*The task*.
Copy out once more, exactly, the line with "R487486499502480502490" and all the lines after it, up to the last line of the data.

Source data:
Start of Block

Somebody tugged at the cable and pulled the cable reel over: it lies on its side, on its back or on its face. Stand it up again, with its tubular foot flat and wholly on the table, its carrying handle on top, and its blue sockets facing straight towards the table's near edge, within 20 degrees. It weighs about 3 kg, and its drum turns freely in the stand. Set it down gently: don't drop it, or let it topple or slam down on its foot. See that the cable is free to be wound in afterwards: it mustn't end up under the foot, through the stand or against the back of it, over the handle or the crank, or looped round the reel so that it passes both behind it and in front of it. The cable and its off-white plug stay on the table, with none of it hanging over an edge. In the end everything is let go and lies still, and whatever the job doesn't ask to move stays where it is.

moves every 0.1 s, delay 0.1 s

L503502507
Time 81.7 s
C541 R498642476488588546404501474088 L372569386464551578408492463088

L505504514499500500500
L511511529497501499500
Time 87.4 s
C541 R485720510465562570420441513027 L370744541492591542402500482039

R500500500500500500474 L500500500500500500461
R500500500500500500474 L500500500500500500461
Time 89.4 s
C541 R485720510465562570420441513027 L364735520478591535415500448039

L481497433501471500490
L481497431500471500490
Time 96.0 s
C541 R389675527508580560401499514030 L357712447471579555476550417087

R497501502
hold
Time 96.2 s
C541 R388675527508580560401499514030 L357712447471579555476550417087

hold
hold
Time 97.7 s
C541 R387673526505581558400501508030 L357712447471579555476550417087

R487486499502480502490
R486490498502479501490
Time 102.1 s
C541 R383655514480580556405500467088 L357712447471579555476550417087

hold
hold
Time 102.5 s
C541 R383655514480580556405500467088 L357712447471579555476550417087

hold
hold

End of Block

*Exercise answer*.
R487486499502480502490
R486490498502479501490
Time 102.1 s
C541 R383655514480580556405500467088 L357712447471579555476550417087

hold
hold
Time 102.5 s
C541 R383655514480580556405500467088 L357712447471579555476550417087

hold
hold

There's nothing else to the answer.